Das Gewerbe habe sich noch nicht voll vom Nachfrage- und Energiepreisschock erholt, so Giezendanner. Jetzt müsse man reagieren und die Wachstumskräfte entfesseln: "Das geht nicht nur mit schönen Worten. Es brauche vier Schritte dafür."
Erstens der Kampf gegen die hohen Energiepreise. Mit Blick auf den Mantelerlass, über den im Juni abgestimmt wird, sagte er, es habe gute Sachen drin, aber auch Bürokratiemonster. Er bringe aber immerhin 6 Terawattstunden Winterstrom. So unterstütze der AGV die Vorlage "moderat".
Wenn man die letzten AKW abstelle, brauche es weiterhin Kernenergie, mittelfristig sei dies wohl die einzige Energie, mit der man den Anstieg des Verbrauchs auffangen könne, so Giezendanner weiter. Gaskraftwerke würden dagegen Investitionsruinen werden, prophezeite er, weil hier jede kWh CO2-bedingt massiv teurer werde. Gewerbetreibende bräuchten aber günstigen Strom.
Er rief auch dazu auf, Gewerbepolitiker, die von ihren Wahlversprechen abwichen, klar an diese zu erinnern.
Zum Arbeitskräftepotenzial sagte Giezendanner, viele junge Männer aus den Maghrebstaaten wanderten bloss in die Sozialwerke ein, nicht zum Arbeiten. Das müsse man angehen und schauen, Leute hereinzuholen, die arbeiten wollen.
International trete die Schweiz manchmal sehr hochtrabend auf, kritisierte er weiter. Die Schweiz sei eine Bessermacherin, nicht eine Besserwisserin, mahnte er. Es brauche ein Freihandelsabkommen auch mit China, da der europäische Markt stagniere.

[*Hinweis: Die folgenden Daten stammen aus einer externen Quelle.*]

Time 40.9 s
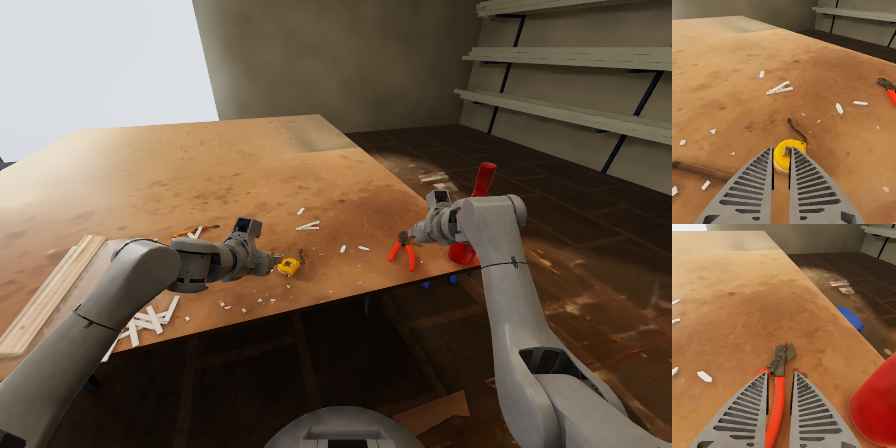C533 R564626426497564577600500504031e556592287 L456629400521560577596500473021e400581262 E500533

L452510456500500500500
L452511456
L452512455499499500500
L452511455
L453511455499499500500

Vizepräsident Andreas Meier gibt das Amt ab
Zurückgetreten sind aus dem 23köpfigen Vorstand der Vizepräsident und Nationalrat Andreas Meier (Die Mitte),Grossrat Alfons Paul Kaufmann (Bezirksvertreter Rheinfelden), Fabian Meier (Zurzach), Christian Ryser (Lenzburg), Roland Kuster (2. Vertretung Bezirk Baden) und Martin Kummer (Berufsverband Baumeister).
Der frühere AGV-Geschäftsführer Herbert H. Scholl führte mit gewohntem Witz als Tagespräsident die Ersatzwahlen eloquent durch. Neu gewählt wurden Robert Weishaupt (Die Mitte), Anita Kym (Rheinfelden), David Müller (Zurzach), Fabian Widmer (Lenzburg) und Stefan Wittmer (Baumeister).
Präsident Giezendanner wurde mit Akklamation bestätigt, alle wieder antretenden Vorstandsmitglieder wurden bestätigt.